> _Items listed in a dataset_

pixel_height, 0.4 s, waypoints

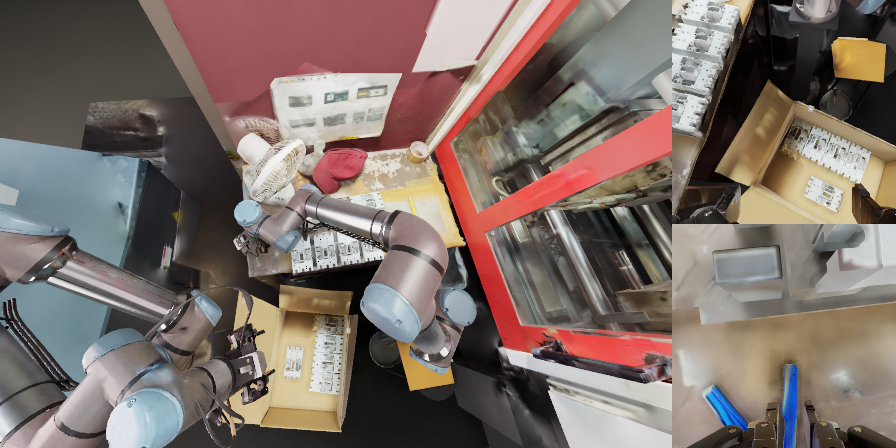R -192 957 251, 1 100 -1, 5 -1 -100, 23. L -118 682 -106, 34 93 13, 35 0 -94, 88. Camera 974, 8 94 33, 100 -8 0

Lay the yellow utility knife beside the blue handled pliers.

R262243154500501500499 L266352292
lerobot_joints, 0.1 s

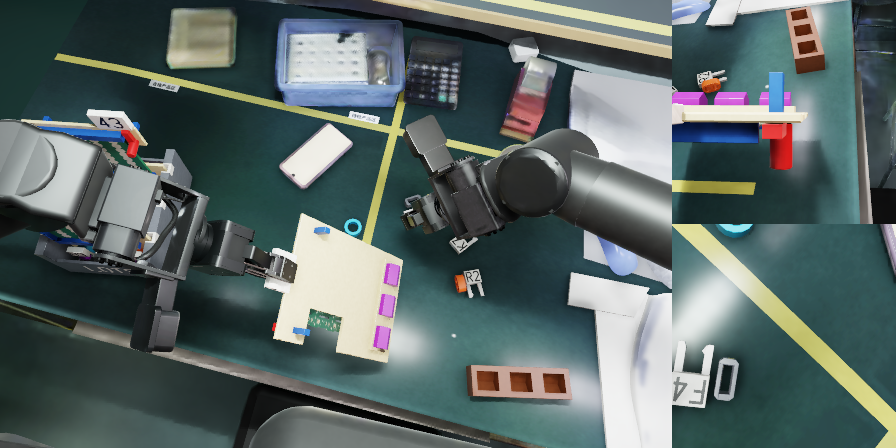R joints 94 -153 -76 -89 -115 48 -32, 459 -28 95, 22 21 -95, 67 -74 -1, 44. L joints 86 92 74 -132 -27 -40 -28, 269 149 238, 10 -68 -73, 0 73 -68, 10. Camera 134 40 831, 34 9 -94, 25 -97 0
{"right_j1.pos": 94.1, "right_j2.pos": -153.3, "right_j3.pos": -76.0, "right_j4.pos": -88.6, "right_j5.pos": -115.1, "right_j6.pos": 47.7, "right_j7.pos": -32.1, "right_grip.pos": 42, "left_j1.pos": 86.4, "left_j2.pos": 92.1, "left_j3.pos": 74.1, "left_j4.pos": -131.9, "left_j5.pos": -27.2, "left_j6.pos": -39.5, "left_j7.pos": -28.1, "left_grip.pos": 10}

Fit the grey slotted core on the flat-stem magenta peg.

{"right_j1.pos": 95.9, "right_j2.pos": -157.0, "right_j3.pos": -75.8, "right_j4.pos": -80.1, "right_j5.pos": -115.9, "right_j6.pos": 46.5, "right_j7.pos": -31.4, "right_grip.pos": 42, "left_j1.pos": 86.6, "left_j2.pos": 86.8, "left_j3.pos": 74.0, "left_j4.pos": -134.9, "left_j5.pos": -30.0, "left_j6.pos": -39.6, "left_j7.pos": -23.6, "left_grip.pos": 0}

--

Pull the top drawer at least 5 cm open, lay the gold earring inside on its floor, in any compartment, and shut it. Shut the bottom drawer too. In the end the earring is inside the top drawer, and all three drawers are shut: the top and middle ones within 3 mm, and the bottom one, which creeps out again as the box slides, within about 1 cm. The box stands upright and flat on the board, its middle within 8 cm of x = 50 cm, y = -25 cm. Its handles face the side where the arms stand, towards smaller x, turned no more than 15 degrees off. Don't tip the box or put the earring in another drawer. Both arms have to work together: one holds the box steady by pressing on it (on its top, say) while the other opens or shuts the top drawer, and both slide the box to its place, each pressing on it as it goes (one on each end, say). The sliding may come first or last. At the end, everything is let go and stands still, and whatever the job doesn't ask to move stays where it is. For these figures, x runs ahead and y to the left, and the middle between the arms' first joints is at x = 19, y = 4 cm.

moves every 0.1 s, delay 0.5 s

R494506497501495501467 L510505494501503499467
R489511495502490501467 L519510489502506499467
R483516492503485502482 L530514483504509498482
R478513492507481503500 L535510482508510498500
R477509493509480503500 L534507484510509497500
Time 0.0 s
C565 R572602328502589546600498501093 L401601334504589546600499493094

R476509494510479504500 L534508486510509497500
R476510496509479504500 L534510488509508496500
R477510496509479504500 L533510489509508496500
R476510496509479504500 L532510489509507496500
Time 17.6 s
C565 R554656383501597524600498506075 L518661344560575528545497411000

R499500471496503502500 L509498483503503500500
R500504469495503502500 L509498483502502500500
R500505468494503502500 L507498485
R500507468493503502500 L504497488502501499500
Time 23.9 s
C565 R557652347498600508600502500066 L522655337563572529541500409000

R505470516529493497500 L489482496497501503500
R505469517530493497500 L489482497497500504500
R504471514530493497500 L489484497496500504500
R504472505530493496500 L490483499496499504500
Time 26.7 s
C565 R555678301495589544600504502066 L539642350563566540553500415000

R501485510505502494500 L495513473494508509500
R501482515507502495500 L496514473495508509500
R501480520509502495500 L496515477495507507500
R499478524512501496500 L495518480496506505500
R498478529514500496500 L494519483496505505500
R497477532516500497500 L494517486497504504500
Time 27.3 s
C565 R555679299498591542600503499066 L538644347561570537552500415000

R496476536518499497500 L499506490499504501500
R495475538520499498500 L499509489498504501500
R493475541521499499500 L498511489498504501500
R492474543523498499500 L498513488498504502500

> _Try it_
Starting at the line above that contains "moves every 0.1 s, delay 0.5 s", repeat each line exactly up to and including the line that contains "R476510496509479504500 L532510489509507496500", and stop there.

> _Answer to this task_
moves every 0.1 s, delay 0.5 s

R494506497501495501467 L510505494501503499467
R489511495502490501467 L519510489502506499467
R483516492503485502482 L530514483504509498482
R478513492507481503500 L535510482508510498500
R477509493509480503500 L534507484510509497500
Time 0.0 s
C565 R572602328502589546600498501093 L401601334504589546600499493094

R476509494510479504500 L534508486510509497500
R476510496509479504500 L534510488509508496500
R477510496509479504500 L533510489509508496500
R476510496509479504500 L532510489509507496500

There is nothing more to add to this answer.